I spent the rest of practice completely aware of which lane he was in. Not watching. Just ... knowing. The way you know where the lane line is when you're swimming backstroke. Not because you're looking at it, but 'cause if you stop tracking it, you hit it.

After practice, the locker room. The usual. Guys talking, lockers banging, someone's speaker playing something with too much bass. Mine and his lockers were three apart. Close enough that I could smell his body spray when he opened his locker. I honestly don't remember the name, but if I close my eyes and think back to it, I can still smell it. And get a little hard, because that meant I was close enough to him to smell it.

He pulled his jammer down and grabbed a towel and I looked at my phone. Very, very hard. Studied my phone like it had the seed times for conference on it, which it didn't; it had a text from my Mom asking if I wanted chicken or pasta for dinner. I typed "pasta" and then deleted it and typed "chicken" and then deleted that and wrote "whatever" and put my phone down because I couldn't actually think about food or anything else while Liam was three lockers away with his towel slung low and his back to me. He had this vein on his left forearm. I had no business knowing it existed. I knew it existed. You notice stuff like that about your relay partner, right? It's a proximity thing. It doesn't mean anything.
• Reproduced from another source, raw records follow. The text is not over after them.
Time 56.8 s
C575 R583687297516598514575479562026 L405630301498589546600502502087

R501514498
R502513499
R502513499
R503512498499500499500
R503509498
He came back from the shower and got dressed. I'd been dressed for like 4 minutes by then because I am very efficient at changing. That's why I was dressed. Efficiency. Not because anything was poking out.
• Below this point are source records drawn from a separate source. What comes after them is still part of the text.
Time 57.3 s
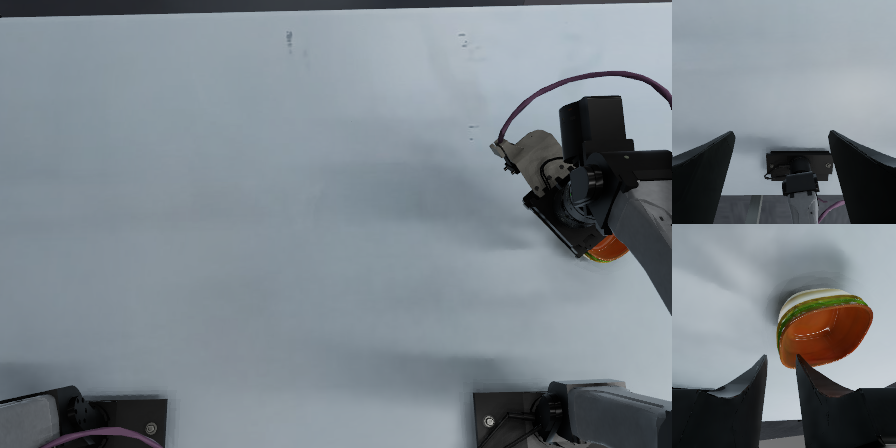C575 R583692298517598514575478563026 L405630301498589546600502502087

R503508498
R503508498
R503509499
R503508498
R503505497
"Hey," he said, pulling a shirt over his head. "We should work on the exchange. Ours was sloppy at the last meet. If we're gonna go finals at conference we need it under point-one."

"Yeah. Definitely." Normal voice. Good job, Kai.
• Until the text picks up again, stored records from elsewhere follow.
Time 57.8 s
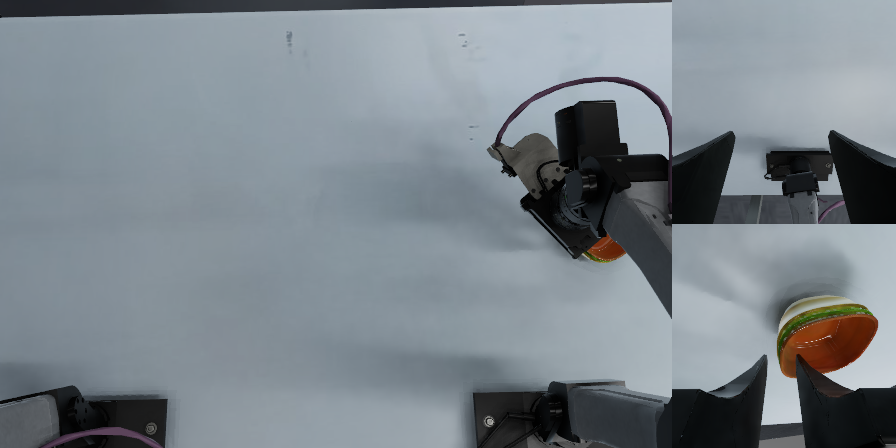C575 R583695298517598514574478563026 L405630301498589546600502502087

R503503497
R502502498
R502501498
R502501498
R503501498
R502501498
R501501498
"After practice. Just us. We need the pool empty so we can do it off the blocks without Barnes running intervals over us."

I gulped and I really hoped I didn't look scared as shit. "Just us."" I don't know why those two words landed different from the rest of the sentence, but they did. "Just us."" Like he'd thought about it. Like, he'd already planned when and where and who, and the who was me.

"Thursday work?" he asked.

"Yeah! Thursday's good."

"Cool." He shut his locker. "Nice swim today, Kai."

He said my name a lot. More than most people. Where someone else would just say "nice swim" or whatever, Liam said my name. I'd noticed that before. For the record, I'd noticed it before that particular Thursday, and it had never meant anything, and I wasn't starting to think it meant something now. Or, then. I was just noting it. Competitively.

I drove home in my Civic that smelled like chlorine and had a towel in the backseat that had been there since October. Ate dinner. My parents had given up yelling at me about keeping the car clean, but they'd given up. Looking back, it's one of those things, you know? Like, they were maybe (probably) right. But what kid listens to their parents about shit like that?

I Did homework. Normal stuff. Checked my phone maybe more than usual but not in a weird way.

At 9:47 PM, a text from Liam.

"thursday after practice"
"bring yr suit"

I stared at it. I had my suit. I always had my suit. It was in my bag, which was in my car, which was in the driveway. Liam knew this. Every swimmer's suit is always in their bag. That's how it works. You don't need to be told to bring your suit to a swim practice. Because I'd already have it from the practice that we'd be doing just before this.

But he sent the text anyway.

I read it four times. Then I put my phone on the nightstand, turned off the light, lied there in the dark, and I thought about his hand on my shoulder and the weight of it and how my brain went quiet.

I told myself it was just the adrenaline from the time trial. Your body does weird things after a race. Everyone knows that.

I told myself that for a while. And then I read the text one more time. I really wanted it to mean something ... extra. But at the same time, I really was afraid it did.